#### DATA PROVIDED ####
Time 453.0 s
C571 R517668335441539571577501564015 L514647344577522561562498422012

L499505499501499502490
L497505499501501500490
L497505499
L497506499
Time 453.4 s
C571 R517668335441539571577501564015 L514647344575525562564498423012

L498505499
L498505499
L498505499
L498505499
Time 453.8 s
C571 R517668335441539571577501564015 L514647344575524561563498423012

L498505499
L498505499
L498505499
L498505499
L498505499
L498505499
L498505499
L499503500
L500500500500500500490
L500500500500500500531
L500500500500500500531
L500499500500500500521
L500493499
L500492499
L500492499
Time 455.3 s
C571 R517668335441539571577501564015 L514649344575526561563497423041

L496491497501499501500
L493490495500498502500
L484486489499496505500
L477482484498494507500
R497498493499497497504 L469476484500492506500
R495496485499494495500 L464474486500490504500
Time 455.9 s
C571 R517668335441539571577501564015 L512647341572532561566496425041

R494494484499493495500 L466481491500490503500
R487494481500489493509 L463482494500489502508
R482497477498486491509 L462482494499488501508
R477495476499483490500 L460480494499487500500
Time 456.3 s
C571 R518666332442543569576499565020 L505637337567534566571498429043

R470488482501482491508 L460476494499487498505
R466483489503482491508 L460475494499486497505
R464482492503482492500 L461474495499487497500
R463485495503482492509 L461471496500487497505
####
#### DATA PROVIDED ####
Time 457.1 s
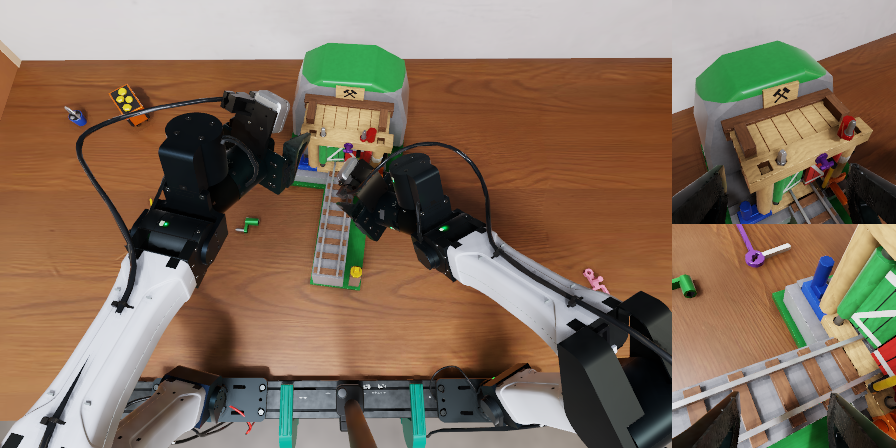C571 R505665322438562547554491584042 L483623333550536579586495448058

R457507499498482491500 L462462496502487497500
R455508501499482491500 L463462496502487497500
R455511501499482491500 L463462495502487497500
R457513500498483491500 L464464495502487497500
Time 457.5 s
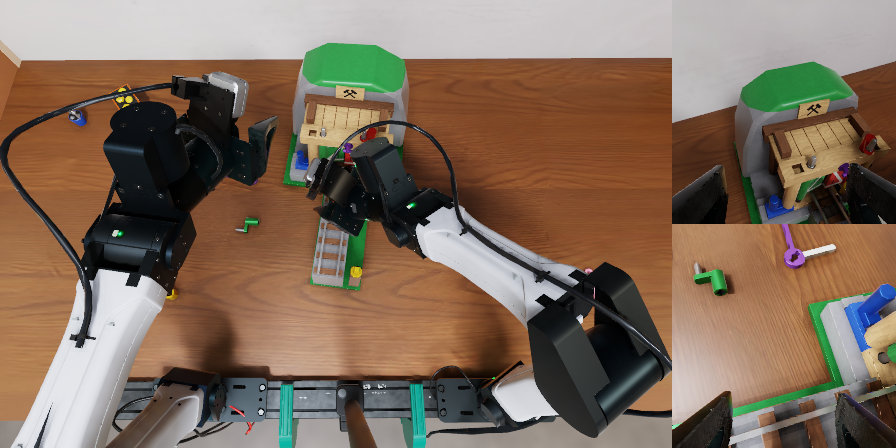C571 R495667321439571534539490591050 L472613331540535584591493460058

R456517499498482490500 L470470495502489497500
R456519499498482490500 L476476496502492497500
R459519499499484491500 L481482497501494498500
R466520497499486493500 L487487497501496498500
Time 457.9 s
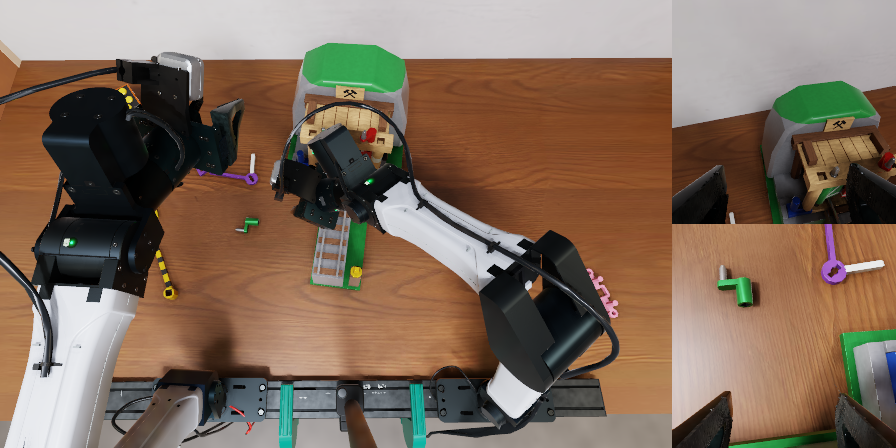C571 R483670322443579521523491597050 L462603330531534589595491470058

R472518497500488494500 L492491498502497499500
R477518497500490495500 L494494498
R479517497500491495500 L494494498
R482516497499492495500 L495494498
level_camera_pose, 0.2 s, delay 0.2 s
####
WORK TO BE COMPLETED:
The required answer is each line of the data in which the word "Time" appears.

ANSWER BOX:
Time 453.0 s
Time 453.4 s
Time 453.8 s
Time 455.3 s
Time 455.9 s
Time 456.3 s
Time 457.1 s
Time 457.5 s
Time 457.9 s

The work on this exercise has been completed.